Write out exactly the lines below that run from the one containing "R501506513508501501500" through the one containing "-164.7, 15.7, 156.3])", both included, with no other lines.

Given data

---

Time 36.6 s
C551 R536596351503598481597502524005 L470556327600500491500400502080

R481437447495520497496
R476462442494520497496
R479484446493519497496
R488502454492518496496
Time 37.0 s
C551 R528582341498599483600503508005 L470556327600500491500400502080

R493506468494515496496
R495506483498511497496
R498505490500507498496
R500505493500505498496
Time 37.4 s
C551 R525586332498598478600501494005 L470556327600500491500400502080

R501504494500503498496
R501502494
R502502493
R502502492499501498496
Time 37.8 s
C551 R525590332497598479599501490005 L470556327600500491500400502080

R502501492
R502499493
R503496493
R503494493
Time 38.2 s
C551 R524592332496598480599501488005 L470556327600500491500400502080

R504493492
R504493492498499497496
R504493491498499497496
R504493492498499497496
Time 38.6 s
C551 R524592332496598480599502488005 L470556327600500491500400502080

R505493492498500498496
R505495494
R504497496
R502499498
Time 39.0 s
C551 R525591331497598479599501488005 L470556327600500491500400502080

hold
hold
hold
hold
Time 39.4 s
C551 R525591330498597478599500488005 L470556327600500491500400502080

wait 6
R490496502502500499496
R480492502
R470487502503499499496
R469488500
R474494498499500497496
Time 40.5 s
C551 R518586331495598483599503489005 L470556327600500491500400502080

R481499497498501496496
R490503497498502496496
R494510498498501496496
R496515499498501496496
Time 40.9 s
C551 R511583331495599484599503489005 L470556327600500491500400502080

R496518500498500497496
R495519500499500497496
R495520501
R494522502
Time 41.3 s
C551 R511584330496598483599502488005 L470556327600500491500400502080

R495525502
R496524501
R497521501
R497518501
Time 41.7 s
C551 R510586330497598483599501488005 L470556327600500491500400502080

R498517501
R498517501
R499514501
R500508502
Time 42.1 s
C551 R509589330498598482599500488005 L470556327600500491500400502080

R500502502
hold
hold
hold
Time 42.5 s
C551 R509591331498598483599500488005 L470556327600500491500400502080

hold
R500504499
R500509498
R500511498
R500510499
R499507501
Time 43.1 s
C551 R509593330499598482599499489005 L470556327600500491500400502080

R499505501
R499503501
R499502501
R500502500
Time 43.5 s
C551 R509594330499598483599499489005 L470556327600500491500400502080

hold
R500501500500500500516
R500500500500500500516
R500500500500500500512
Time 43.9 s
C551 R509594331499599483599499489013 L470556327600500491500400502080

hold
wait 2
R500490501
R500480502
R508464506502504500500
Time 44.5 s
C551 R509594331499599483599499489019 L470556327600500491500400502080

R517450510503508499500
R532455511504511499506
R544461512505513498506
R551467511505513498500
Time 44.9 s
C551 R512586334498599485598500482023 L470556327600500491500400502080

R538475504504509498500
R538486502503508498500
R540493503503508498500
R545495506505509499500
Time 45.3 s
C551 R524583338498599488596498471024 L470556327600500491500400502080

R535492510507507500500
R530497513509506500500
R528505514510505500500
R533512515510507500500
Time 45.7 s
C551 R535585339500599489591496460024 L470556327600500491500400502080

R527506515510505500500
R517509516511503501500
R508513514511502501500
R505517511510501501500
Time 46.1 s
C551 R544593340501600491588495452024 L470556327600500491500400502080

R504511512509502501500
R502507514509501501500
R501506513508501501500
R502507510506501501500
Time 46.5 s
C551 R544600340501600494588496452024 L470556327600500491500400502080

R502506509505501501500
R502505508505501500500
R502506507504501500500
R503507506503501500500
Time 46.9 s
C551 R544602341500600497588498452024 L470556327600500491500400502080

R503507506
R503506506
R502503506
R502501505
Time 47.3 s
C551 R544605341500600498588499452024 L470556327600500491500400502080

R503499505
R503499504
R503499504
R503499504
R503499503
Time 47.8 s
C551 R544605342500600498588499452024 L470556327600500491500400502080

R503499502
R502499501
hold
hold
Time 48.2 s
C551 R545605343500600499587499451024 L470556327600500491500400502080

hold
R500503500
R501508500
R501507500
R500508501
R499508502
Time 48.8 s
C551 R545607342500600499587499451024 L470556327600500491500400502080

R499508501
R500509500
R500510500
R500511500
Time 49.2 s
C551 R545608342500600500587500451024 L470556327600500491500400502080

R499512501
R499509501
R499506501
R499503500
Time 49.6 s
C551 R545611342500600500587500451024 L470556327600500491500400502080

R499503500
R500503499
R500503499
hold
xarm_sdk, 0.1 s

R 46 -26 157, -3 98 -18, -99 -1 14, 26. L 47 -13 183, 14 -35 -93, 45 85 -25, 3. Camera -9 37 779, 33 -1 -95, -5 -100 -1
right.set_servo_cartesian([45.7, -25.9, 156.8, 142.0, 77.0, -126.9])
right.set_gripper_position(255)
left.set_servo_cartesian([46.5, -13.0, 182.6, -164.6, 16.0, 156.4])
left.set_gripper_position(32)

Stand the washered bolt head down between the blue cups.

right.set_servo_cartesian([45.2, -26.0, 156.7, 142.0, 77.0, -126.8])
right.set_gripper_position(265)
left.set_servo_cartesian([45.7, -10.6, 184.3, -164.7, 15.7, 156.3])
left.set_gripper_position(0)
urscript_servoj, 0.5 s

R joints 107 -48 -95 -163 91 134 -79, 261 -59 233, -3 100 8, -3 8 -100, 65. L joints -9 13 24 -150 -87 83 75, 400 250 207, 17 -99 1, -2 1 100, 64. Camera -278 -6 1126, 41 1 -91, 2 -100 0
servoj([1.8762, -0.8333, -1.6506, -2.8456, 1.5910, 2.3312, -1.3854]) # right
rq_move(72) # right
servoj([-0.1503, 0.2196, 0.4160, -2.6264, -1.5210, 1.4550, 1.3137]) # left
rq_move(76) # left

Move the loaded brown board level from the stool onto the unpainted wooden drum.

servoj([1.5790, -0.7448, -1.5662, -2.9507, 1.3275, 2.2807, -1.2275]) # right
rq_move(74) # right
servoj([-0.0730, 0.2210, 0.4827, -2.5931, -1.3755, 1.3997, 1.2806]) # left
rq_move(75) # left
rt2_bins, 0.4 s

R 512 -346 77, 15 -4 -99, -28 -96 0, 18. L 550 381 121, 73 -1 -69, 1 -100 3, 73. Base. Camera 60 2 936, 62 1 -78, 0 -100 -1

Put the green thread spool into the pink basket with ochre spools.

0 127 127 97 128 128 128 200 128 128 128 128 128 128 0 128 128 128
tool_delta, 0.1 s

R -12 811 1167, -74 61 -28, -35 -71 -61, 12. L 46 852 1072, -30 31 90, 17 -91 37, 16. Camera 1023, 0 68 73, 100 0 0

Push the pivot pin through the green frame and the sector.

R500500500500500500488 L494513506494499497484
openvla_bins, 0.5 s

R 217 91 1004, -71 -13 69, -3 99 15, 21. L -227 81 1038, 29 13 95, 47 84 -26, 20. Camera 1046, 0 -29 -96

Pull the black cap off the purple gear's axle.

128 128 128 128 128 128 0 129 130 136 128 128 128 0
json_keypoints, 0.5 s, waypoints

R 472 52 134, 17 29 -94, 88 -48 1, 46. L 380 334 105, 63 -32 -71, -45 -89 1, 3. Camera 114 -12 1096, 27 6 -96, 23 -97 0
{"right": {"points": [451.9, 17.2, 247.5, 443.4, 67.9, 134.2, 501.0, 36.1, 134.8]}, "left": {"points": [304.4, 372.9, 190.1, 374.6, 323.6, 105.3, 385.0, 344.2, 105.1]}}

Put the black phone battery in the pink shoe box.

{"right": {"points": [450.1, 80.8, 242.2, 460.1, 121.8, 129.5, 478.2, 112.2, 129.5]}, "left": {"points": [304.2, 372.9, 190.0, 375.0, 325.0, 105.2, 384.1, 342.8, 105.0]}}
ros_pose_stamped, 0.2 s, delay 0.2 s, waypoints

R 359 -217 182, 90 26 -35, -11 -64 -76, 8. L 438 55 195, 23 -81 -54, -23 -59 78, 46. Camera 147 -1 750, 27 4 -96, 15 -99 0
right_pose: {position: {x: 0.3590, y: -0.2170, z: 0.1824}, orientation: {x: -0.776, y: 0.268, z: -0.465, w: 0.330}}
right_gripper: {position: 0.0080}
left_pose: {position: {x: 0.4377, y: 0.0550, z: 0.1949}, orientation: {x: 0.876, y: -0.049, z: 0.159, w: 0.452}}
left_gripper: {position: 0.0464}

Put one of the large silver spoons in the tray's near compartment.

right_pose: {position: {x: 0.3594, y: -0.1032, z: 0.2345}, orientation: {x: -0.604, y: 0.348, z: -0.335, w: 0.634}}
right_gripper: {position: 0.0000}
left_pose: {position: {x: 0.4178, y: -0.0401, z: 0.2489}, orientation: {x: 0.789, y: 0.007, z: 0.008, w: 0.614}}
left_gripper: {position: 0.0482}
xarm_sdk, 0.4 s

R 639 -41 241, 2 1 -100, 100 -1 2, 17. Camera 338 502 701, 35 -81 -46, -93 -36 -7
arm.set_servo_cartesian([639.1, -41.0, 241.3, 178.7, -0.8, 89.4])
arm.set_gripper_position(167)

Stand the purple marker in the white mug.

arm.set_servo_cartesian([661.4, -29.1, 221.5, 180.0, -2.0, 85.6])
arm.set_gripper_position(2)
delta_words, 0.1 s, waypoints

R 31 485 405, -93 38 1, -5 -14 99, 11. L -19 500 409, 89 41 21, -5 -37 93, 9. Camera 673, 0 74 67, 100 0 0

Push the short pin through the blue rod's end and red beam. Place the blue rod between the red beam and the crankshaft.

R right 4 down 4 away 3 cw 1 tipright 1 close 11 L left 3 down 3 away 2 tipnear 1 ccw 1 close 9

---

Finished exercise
R501506513508501501500
R502507510506501501500
Time 46.5 s
C551 R544600340501600494588496452024 L470556327600500491500400502080

R502506509505501501500
R502505508505501500500
R502506507504501500500
R503507506503501500500
Time 46.9 s
C551 R544602341500600497588498452024 L470556327600500491500400502080

R503507506
R503506506
R502503506
R502501505
Time 47.3 s
C551 R544605341500600498588499452024 L470556327600500491500400502080

R503499505
R503499504
R503499504
R503499504
R503499503
Time 47.8 s
C551 R544605342500600498588499452024 L470556327600500491500400502080

R503499502
R502499501
hold
hold
Time 48.2 s
C551 R545605343500600499587499451024 L470556327600500491500400502080

hold
R500503500
R501508500
R501507500
R500508501
R499508502
Time 48.8 s
C551 R545607342500600499587499451024 L470556327600500491500400502080

R499508501
R500509500
R500510500
R500511500
Time 49.2 s
C551 R545608342500600500587500451024 L470556327600500491500400502080

R499512501
R499509501
R499506501
R499503500
Time 49.6 s
C551 R545611342500600500587500451024 L470556327600500491500400502080

R499503500
R500503499
R500503499
hold
xarm_sdk, 0.1 s

R 46 -26 157, -3 98 -18, -99 -1 14, 26. L 47 -13 183, 14 -35 -93, 45 85 -25, 3. Camera -9 37 779, 33 -1 -95, -5 -100 -1
right.set_servo_cartesian([45.7, -25.9, 156.8, 142.0, 77.0, -126.9])
right.set_gripper_position(255)
left.set_servo_cartesian([46.5, -13.0, 182.6, -164.6, 16.0, 156.4])
left.set_gripper_position(32)

Stand the washered bolt head down between the blue cups.

right.set_servo_cartesian([45.2, -26.0, 156.7, 142.0, 77.0, -126.8])
right.set_gripper_position(265)
left.set_servo_cartesian([45.7, -10.6, 184.3, -164.7, 15.7, 156.3])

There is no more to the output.